Anthropic is taking steps to make it easier to switch to Claude. While the AI chatbot app is popular among developers and vibecoders, it’s also been infamous for keeping its more advanced features behind a paywall (and for rate-limiting free users). But now, Claude is finally catching up to ChatGPT and bringing its memory feature to free users.
The move follows Claude overtaking ChatGPT in the App Store to become the #1 most downloaded free app in the U.S., so the timing makes sense. As for what could have caused the sudden interest in the app, OpenAI recently announced that it will be working with the U.S. Department of Defense (unofficially titled the Department of War), a day after Anthropic CEO Dario Amodei expressed concern about unrestricted AI use by governments.
Alongside the new free memory feature, Claude is also introducing a free import tool to help you bring your AI context along with you when moving from other chatbots. Technically, it’s more of a guided prompt to feed into other bots, but the idea is that it can help new users avoid blank-slate syndrome. Within 24 hours of using the tool, Claude will theoretically know all the personal details you’ve previously shared with the chatbots you’re importing from, including special instructions, your career, and your ongoing projects, making it easier to converse with Claude.
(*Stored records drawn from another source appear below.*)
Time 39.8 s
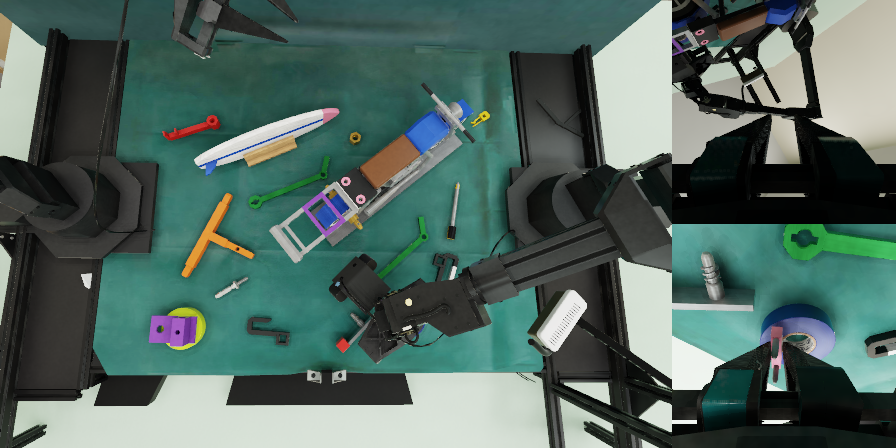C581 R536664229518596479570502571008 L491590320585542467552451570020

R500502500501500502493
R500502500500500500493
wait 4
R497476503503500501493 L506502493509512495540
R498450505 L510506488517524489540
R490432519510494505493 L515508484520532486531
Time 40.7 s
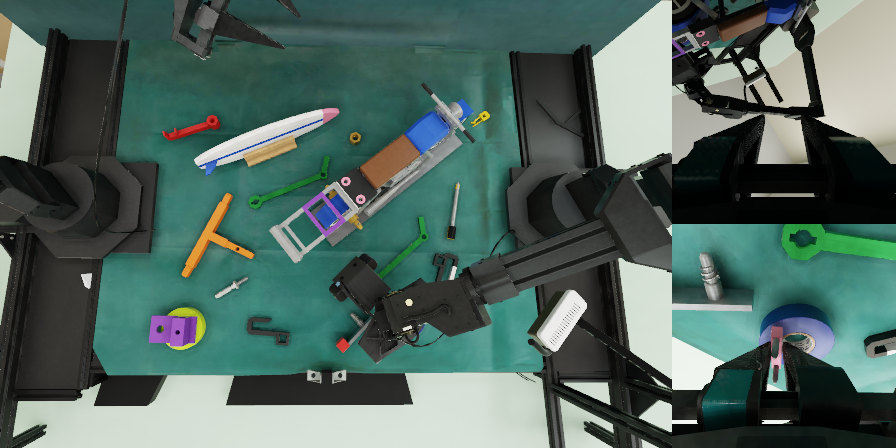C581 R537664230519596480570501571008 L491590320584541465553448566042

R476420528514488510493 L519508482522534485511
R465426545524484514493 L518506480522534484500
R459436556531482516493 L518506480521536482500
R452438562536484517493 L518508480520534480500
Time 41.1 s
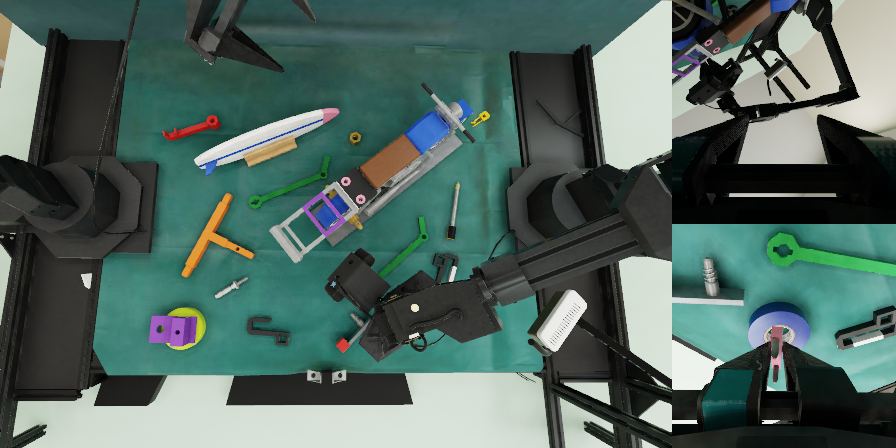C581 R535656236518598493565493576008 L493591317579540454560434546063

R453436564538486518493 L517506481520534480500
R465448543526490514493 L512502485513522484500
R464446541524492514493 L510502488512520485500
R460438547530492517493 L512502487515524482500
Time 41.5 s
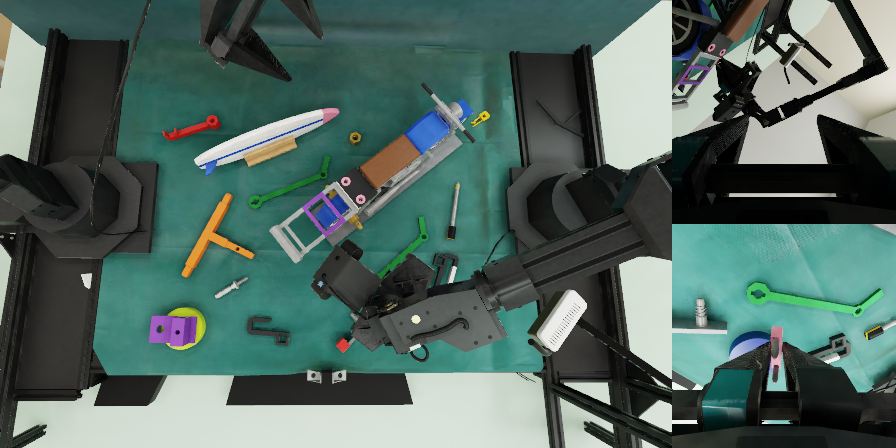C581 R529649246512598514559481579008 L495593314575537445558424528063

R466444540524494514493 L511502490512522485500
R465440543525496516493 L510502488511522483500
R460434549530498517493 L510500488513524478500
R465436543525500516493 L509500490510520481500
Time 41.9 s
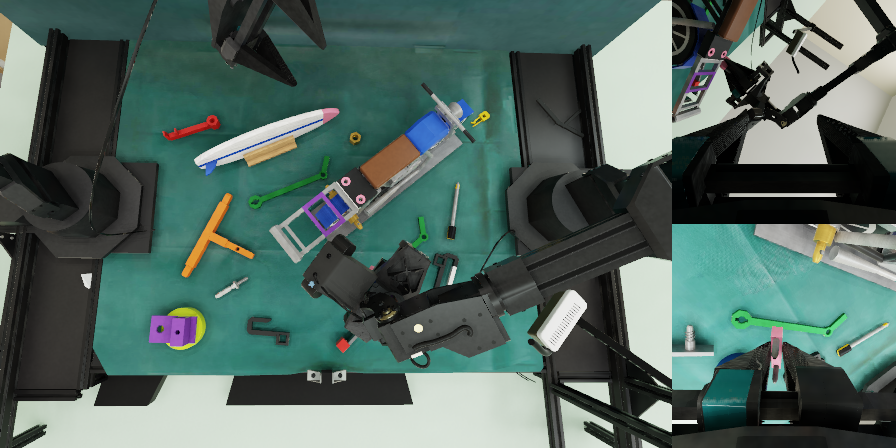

How to enable memory in Claude for free
While Claude’s memory feature is available for free for all users, it’s not enabled by default. Let’s fix that. Open the Claude website or the app, click the Profile icon, and go to Settings. Here, in the Capabilities section, you’ll see a new Memory section up top. Enable the Generate memory from chat history feature. Now, Claude will automatically start remembering key details about your life as you share them. According to Anthropic, Claude “will automatically summarize your conversations and create a synthesis of key insights across your chat history (not including chats in projects). This synthesis is updated every 24 hours and provides context for every new standalone conversation.”
Say you’re a dentist and you ask Claude for dental implants research; it will know that you’re learning about implants the next time you ask a related question.
Credit: Khamosh Pathak
Of course, this does mean that Claude will start remembering your personal data, too, or at least your personal context. Claude does offer a couple of ways to get around this. If you try to disable memory (from the same menu where you enabled it), you’ll see two other options. For a less severe workaround, you can use the Pause memory option to stop the chatbot from creating new memories while keeping its current memories intact. Or, you can choose the Reset memory option to permanently delete all memories, including project-specific memories. That way, you can manually dump what Claude knows about you every once in a while.
Credit: Khamosh Pathak
While you’re in the Memory settings, you can also use the new Import feature. Click the Start Import button to bring up the new menu. Up top, you’ll see a prompt that you’ll have to copy. After that, paste it into ChatGPT or Gemini to snag your memories from these bots. You’ll get your results in a Markdown file. Back in Claude, paste the Markdown file into the textbox below the prompt you copied and click Add to memory. Claude will synthesize it, and it will add its data to its memory file.